Um grande mercado para o gás natural

A Bahiagás vive uma situação inusitada – pelo menos quando comparada às distribuidoras de gás da região Sudeste: não consegue atender a uma demanda reprimida de 1 milhão de m³ diários, por falta de produto.

Hoje a empresa distribui cerca de 4 milhões de m³ por dia, de um total de 6,4 milhões de m³ consumidos pelo Estado – os 2 milhões de m³ restantes são consumidos pela própria Petrobras na fábrica de fertilizantes e na produção de petróleo.

Só que os campos baianos não produzem mais que 5,3 milhões de m³ por dia – e o Estado precisa recorrer ao vizinho Sergipe, que complementa a oferta com mais 1,1 milhão de m³.
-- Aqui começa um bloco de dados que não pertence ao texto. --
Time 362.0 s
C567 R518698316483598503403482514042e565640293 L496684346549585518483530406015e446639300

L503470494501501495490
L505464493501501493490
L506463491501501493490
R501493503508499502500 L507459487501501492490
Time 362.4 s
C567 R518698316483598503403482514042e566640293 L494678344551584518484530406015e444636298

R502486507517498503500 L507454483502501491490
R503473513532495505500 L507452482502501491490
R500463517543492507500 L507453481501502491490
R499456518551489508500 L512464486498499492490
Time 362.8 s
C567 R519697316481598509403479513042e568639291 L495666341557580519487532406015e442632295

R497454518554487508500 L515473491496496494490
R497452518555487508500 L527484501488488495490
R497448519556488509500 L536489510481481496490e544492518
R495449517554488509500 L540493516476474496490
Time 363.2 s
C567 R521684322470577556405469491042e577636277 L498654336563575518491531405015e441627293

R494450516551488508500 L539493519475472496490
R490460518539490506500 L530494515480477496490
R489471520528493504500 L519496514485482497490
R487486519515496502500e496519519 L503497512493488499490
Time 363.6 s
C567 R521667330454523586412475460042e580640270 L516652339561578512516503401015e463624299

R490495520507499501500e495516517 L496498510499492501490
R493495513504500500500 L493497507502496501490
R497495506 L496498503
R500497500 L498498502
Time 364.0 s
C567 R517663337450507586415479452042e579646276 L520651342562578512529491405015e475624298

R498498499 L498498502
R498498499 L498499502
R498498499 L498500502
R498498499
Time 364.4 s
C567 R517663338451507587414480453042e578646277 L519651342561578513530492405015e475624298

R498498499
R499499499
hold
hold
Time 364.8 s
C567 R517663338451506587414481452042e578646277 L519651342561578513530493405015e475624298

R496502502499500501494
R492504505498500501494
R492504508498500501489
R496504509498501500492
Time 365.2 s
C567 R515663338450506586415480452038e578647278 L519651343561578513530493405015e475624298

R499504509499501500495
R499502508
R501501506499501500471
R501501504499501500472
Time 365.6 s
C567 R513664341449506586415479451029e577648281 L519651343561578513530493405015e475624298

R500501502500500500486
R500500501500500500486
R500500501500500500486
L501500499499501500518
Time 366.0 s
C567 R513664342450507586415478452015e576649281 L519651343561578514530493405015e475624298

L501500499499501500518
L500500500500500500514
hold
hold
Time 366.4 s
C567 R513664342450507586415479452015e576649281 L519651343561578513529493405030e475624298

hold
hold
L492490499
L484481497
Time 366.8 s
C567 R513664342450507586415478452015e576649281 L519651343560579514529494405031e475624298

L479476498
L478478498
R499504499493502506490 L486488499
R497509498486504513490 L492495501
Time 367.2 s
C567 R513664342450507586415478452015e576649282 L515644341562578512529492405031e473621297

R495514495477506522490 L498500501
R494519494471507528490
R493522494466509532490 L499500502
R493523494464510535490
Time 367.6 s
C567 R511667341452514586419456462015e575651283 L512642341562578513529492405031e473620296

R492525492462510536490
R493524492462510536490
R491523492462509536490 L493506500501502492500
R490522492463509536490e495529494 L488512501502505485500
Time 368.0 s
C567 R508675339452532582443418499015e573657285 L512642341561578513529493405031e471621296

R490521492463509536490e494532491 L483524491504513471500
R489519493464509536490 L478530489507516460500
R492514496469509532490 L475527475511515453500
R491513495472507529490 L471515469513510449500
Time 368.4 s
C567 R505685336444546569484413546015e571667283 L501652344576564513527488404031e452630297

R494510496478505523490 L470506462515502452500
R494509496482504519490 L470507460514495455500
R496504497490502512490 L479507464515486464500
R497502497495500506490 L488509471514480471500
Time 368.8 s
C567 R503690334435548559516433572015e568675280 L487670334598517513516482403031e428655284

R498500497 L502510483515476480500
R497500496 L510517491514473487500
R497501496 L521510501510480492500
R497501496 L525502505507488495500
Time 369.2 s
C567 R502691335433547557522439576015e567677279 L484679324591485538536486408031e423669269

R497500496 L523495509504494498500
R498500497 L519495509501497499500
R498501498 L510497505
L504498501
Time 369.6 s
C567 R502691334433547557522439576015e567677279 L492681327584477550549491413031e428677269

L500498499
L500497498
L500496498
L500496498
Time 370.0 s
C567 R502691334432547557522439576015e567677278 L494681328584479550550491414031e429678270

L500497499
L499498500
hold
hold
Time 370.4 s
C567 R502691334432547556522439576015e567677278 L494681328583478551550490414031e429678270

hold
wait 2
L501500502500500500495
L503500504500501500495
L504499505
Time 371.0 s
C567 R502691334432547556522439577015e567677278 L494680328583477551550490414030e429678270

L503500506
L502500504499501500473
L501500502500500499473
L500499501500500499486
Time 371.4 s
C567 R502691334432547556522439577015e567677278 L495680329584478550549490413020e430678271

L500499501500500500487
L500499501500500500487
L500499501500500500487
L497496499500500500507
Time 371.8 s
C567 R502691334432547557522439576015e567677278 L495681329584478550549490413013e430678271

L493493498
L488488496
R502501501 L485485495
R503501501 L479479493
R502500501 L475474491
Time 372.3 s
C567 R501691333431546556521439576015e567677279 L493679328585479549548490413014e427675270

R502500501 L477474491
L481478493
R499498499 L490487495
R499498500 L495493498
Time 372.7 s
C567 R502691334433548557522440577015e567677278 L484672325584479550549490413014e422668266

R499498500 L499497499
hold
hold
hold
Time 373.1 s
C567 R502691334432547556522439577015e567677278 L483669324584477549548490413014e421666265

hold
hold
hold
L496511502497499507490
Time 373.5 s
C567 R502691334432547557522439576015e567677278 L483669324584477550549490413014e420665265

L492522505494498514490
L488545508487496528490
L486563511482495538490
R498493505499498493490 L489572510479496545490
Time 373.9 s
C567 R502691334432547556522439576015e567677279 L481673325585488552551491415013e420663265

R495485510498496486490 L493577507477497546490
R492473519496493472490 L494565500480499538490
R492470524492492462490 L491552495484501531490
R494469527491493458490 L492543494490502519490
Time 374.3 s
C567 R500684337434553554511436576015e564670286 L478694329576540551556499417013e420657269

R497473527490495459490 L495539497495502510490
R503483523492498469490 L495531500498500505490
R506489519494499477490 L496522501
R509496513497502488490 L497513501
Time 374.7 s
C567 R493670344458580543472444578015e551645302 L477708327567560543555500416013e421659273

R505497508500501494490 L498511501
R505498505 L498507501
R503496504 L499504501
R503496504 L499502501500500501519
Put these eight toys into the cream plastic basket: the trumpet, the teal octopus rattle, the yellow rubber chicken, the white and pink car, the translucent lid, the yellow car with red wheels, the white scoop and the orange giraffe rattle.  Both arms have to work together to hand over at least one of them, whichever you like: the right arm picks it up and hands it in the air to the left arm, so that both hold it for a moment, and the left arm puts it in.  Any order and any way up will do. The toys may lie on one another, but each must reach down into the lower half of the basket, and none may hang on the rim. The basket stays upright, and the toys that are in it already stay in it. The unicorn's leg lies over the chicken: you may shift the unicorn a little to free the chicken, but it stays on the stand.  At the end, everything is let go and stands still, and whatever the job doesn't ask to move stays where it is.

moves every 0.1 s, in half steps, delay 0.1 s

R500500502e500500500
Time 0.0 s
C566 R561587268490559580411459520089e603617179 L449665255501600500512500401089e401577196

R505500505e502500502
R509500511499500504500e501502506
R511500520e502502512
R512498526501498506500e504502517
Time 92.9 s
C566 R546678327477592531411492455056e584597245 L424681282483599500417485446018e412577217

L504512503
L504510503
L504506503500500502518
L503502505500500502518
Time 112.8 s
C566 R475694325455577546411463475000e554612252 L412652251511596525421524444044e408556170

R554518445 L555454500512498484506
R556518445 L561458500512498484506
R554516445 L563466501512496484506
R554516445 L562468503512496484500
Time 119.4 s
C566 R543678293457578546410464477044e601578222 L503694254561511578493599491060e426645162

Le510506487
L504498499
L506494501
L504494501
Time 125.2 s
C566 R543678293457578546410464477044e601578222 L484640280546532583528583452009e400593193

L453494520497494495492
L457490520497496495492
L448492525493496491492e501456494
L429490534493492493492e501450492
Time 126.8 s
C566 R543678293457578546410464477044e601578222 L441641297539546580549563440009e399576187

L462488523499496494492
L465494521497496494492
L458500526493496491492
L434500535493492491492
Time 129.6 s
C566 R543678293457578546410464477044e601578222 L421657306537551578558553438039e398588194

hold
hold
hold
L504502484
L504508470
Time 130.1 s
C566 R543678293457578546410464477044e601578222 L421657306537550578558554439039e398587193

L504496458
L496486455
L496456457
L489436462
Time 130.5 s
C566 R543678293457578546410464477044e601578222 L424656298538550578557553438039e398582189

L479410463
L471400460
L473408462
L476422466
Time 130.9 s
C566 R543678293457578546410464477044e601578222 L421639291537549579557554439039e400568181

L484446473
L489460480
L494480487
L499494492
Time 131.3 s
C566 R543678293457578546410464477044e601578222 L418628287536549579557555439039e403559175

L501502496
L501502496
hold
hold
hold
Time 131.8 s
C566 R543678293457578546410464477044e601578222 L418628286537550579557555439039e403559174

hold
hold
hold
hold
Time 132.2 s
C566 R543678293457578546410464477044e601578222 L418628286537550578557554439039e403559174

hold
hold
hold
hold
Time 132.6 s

A distribuidora de gás do Estado, Bahiagás, aguarda a entrada em produção dos campos descobertos em Camamu e a conexão da malha Nordeste com o Sudeste para aumentar o número de clientes e o volume vendido.

Petrobras vai investir US$ 3,8 bi na Bahia

A Petrobras vai investir US$ 3,8 bilhões no Estado da Bahia, nos próximos seis anos. O investimento será distribuído em projetos nas áreas de exploração e produção, gás e energia, e refino. A informação foi dada pelo diretor da Área Financeira da companhia, José Sergio Gabrielli, durante palestra realizada na Fieb.

Só o Gasene – que terá 800 quilômetros no território baiano – receberá US$ 760 milhões. Além disso, a malha de gasodutos da região Nordeste terá mais US$ 560 milhões. A usina termelétrica Termobahia vai ser concluída, com mais US$ 35 milhões.

A Refinaria Landulpho Alves vai receber US$ 745 milhões destinados à adequação dos equipamentos ao processamento de óleo pesado e ao perfil de consumo da região.

A maior fatia dos recursos serão destinados à área de E&P: serão US$ 30 milhões em exploração e US$ 215 milhões em produção.